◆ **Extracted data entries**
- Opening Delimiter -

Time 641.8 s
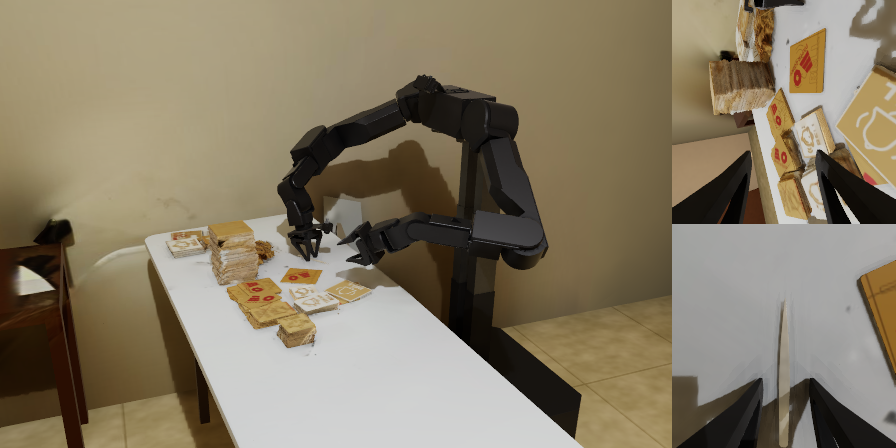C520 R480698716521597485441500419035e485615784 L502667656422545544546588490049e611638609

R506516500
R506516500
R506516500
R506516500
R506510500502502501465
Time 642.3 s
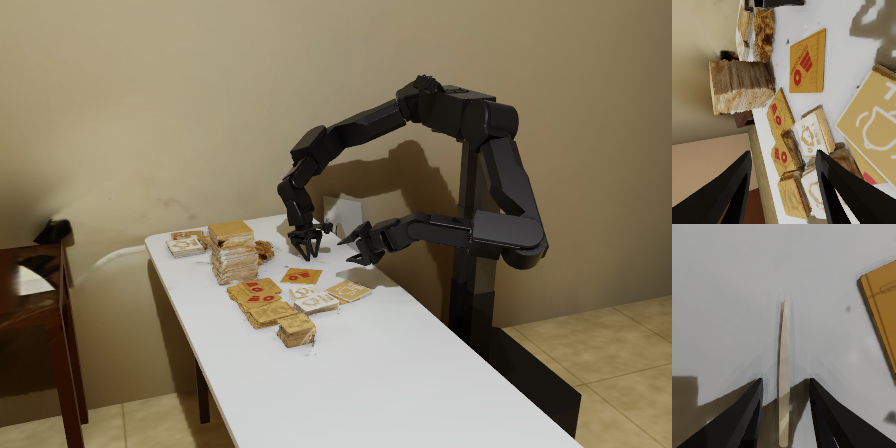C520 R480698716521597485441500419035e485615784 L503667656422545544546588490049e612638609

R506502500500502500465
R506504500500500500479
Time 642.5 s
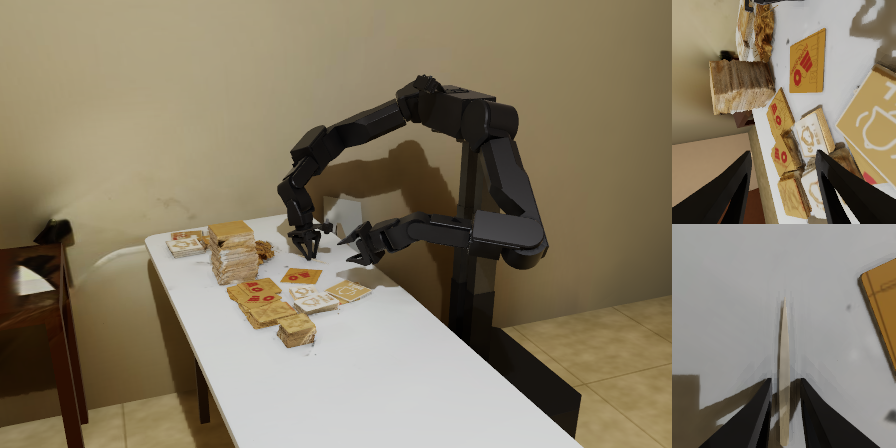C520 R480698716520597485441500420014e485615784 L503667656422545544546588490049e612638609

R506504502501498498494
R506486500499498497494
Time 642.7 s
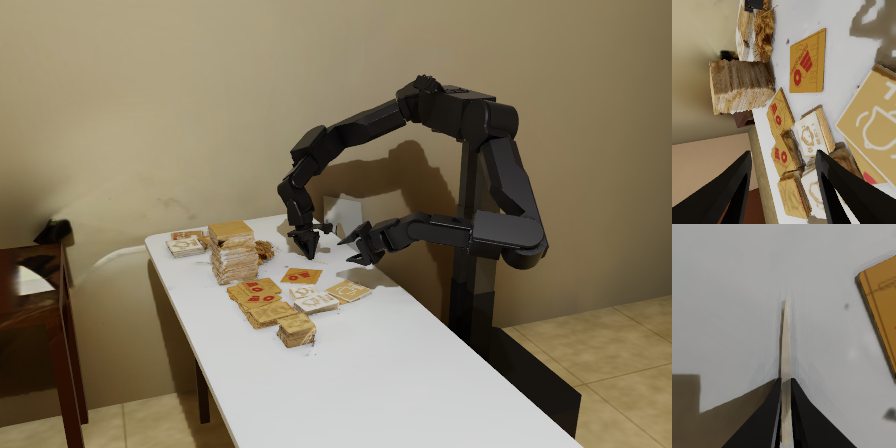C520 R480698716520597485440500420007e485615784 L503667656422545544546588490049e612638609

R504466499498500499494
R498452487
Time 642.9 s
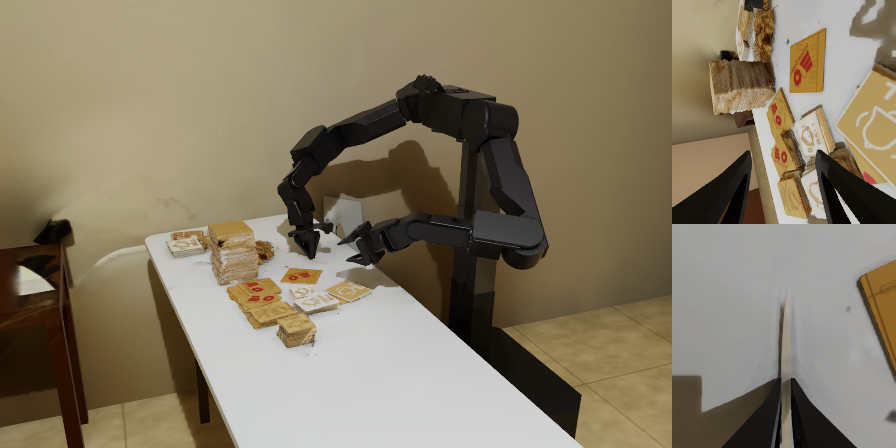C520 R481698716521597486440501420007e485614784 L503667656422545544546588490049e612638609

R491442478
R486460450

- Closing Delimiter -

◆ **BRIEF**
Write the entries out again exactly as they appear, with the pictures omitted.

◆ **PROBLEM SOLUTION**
Time 641.8 s
C520 R480698716521597485441500419035e485615784 L502667656422545544546588490049e611638609

R506516500
R506516500
R506516500
R506516500
R506510500502502501465
Time 642.3 s
C520 R480698716521597485441500419035e485615784 L503667656422545544546588490049e612638609

R506502500500502500465
R506504500500500500479
Time 642.5 s
C520 R480698716520597485441500420014e485615784 L503667656422545544546588490049e612638609

R506504502501498498494
R506486500499498497494
Time 642.7 s
C520 R480698716520597485440500420007e485615784 L503667656422545544546588490049e612638609

R504466499498500499494
R498452487
Time 642.9 s
C520 R481698716521597486440501420007e485614784 L503667656422545544546588490049e612638609

R491442478
R486460450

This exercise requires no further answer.